In large part, Monte continues to hunt because of his dog. As Babe worked ahead of us, she would occasionally stop and look back, checking on Monte’s whereabouts.
“Okay, Babe,” he would call. Reassured, she would lope on.
“She wants to please me,” said Monte. “That’s why I keep hunting even if I don’t think I have much of a chance. I love to see her work.”
Monte likes to hunt behind Brittany Spaniels.
“They have as good a nose as any, they make a good house pet, and they are a retriever — more so than some pointers,” said Monte. “I doubt that I would pick up a third of the birds I shoot without the dog.”
We continued across the side of the slope in the direction the flushed bird had taken. Sometimes a bird will land within 150 yards, said Monte, or sometimes they will glide for a mile. This time, at about 150 yards we heard the whir of wing beats as we bumped a grouse, either the same bird or another.
Where we were hunting, a Forest Service road winds along the side of a mountain at about the 2,700-foot elevation. The road cuts through several old clearcuts. We walked the road until we came to the thicker cuts and then left the road, usually hiking up one side of the cut and descending on the other while Babe worked the cover.
“I don’t go up these hills because I am a masochist,” said Monte. “I’d rather walk the roads, but you have to get in here to find the birds.”
Monte wears brush-buster britches and leather gloves to ward off the briars.
Shooting at grouse is usually an up-close proposition, with most shots taken in the 10- to 20-yard range. Monte carries a 20-gauge SKB over-and-under bored skeet and improved. He usually shoots No. 8 shot.
“It doesn’t take much to bring down a grouse, only a pellet or two,” he said.
The trick is to get those few pellets to the right spot rapidly. Quick reflexes are required to kill a grouse. You can’t hesitate waiting for an open shot, this is point-and-shoot gunning in thick cover.
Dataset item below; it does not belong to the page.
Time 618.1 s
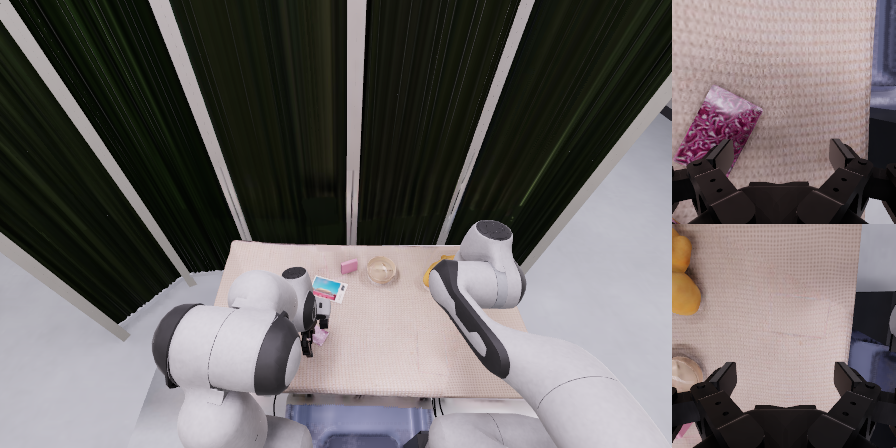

“If I get a glimpse of a bird, I am shooting,” said Monte.
It is not unusual to hit birds through a screen of branches or a hemlock limb.
Overall, Monte’s hunting records indicate that he kills 40 percent of the birds he shoots at, an excellent percentage.
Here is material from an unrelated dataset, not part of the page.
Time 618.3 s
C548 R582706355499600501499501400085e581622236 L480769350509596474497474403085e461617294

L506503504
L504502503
At midday we bumped another bird that cut across the slope behind me, but in a thicket on a steep slope I couldn’t spin, get the gun up, the safety off, and find the bird in time to shoot.
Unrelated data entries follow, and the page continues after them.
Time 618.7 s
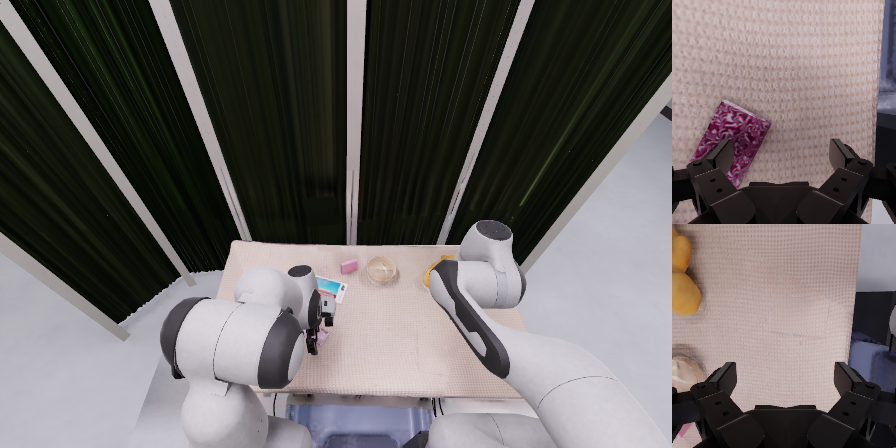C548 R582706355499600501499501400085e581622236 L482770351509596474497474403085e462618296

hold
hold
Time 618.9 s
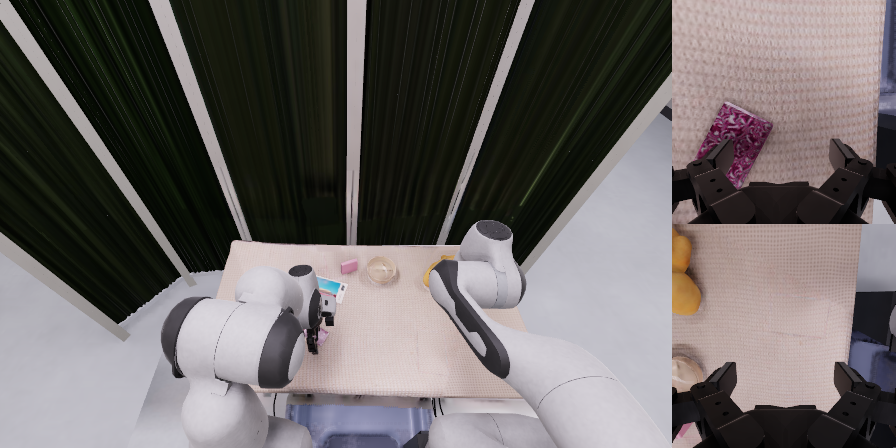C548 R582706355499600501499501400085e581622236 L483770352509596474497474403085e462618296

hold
Three flushes, no bird in the bag.
At about 2 p.m., we were following a small creek when Babe locked down again. But before we could close in, we heard the bird blast into the air 25 yards or so in front of the dog. Babe remained frozen on point.
“I never saw that bird,” said Monte, “but it is worth it to me to see Babe work.”
Four flushes, no birds.
Windy days make poor grouse hunting days, says Monte. The wind makes the birds even more spooky.
“When it’s calm, you can walk up on them sometimes. They don’t seem to mind as long as they can hear where you are, but on a windy day they can’t tell where you are so they are more wild.”
Early in the season when the birds are feeding on acorns, they tend to be more scattered. Later in the season, they tend to bunch up in the clearcuts and along creek drains.
Late afternoon is a good time to be hunting, said Monte.
“The last two hours are better than the rest of the day because the birds are moving,” he said.
We tried one last cutover late in the afternoon, and Babe made as pretty a point as you’ll ever see, but we could not find the bird.
In 1988, when Monte and I hunted the same area, we flushed nine grouse, shot at four and killed none.
On our return trip in 2004, we flushed four birds, shot at one, and killed none. Typical north Georgia grouse hunting, say Monte. On the days when you actually kill a grouse in Georgia, you’ve accomplished something.